R1 - HKCU\Software\Microsoft\Internet Explorer\Main,Window Title = Wir humppen durch das Internet
O3 - Toolbar: &Radio - {8E718888-423F-11D2-876E-00A0C9082467} - C:\WINDOWS\System32\msdxm.ocx
O4 - HKLM\..\Run: [Logitech Utility] Logi_MwX.Exe
O4 - HKCU\..\Run: [CTFMON.EXE] C:\WINDOWS\System32\ctfmon.exe
O8 - Extra context menu item: Alles mit FlashGet laden - F:\Programme 2\Internet\FlashGet\jc_all.htm
O8 - Extra context menu item: Mit FlashGet laden - F:\Programme 2\Internet\FlashGet\jc_link.htm
O16 - DPF: {166B1BCA-3F9C-11CF-8075-444553540000} (Shockwave ActiveX Control) - http://download.macromedia.com/pub/shockwave/cabs/director/sw.cab
O16 - DPF: {39B0684F-D7BF-4743-B050-FDC3F48F7E3B} (FilePlanet Download Control Class) - http://www.fileplanet.com/fpdlmgr/cabs/FPDC_1_0_0_41.cab
O16 - DPF: {9F1C11AA-197B-4942-BA54-47A8489BB47F} (Update Class) - http://v4.windowsupdate.microsoft.com/CAB/x86/unicode/iuctl.CAB?37980.2816898148
O16 - DPF: {D27CDB6E-AE6D-11CF-96B8-444553540000} (Shockwave Flash Object) - http://download.macromedia.com/pub/shockwave/cabs/flash/swflash.cab
O17 - HKLM\System\CCS\Services\Tcpip\..\{419BB359-759B-43A9-A83A-10CEAD5B315C}: NameServer = 192.168.122.252,192.168.122.253



PS
Kann ich das Macromediazeugs rauswerfen?
Microsoft trau ich mich nicht
Fileplanet brauche ich





Gute Nacht

 

Das alles geschieht wie gesagt auch offline.
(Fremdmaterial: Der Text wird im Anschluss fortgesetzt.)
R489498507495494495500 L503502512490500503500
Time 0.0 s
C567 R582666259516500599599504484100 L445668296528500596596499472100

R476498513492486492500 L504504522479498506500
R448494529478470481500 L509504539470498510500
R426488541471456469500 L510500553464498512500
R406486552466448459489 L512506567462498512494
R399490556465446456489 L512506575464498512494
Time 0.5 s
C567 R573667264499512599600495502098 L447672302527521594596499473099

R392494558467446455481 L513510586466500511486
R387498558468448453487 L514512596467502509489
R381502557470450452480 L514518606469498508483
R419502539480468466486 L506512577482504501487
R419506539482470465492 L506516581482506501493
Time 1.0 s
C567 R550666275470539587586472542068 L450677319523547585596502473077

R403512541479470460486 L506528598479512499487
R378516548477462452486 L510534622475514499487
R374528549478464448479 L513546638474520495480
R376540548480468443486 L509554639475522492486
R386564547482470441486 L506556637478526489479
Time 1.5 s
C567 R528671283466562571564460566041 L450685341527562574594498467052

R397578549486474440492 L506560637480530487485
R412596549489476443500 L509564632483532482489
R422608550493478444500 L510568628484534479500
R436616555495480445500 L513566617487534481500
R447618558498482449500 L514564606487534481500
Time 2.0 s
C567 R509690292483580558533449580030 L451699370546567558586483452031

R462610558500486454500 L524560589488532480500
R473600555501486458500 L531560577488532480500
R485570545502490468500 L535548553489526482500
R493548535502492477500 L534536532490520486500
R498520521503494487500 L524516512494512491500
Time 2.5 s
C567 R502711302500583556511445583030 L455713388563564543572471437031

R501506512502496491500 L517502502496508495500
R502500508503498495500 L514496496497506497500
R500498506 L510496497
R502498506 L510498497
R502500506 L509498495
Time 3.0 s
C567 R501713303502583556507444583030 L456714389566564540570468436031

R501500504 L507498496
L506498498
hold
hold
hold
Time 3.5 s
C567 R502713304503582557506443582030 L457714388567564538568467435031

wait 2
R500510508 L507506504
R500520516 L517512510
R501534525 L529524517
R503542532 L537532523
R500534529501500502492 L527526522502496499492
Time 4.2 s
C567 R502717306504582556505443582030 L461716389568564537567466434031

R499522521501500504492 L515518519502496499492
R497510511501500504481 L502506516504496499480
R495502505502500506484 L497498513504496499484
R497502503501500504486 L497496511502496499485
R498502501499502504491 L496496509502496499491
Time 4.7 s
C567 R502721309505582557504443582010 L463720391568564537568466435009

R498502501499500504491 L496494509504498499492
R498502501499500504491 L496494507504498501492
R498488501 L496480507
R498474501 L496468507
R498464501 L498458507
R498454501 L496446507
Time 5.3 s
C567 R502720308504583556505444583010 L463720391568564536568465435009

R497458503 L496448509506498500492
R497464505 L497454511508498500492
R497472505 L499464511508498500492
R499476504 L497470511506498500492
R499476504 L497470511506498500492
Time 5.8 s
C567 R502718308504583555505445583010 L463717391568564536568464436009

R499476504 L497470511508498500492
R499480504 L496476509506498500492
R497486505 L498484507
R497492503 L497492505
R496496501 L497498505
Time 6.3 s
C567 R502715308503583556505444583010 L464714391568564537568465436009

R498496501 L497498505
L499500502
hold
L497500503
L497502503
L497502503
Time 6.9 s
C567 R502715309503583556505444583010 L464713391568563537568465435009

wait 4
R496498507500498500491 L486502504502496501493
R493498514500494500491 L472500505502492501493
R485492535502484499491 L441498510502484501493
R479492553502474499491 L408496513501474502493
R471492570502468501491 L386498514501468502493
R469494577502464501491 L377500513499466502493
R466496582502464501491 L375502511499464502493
Klar ist die Systemwiederherstellung deaktiviert!

Ich kann die Einträge sooft fixen wie ich will, die Einträge werden nach einem bestimmt Zeitintervall immer wieder neu erstellt.

Die Dit.exe gehört zur Verwaltungsroutine des Kartenlesers. Kann mir eigentlich nicht vorstellen, dass die irgendwie infiziert ist - verzichten kann auf die jedenfalls nicht.

Ich surfe nur mit Opera, aber dieser unsaubere IE stört mich trotzdem doch irgendwie sehr...

 

lesma HIER , da ist derselbe zusammenhang mit den benannten dateien chinesischer herkunft und der erkennung dieser sachen mittels cwshredder als spyware...usw.
"So I have stopped the DIT programs and deleted the regisry entries that run them at startup. No problems, the card reader works fine..(well, for CompactFlash, anyway...)"
jedenfalls muss die neue malware bei @Xen-Arien von einem der laufenden prozesse neu nachinstalliert sein und ich schliesse andere aufgelistete prozesse aus.

 

Die von dir verdächtigten Dateien gehören zumindest nach ihrem Namen zu einer CardReader-Software.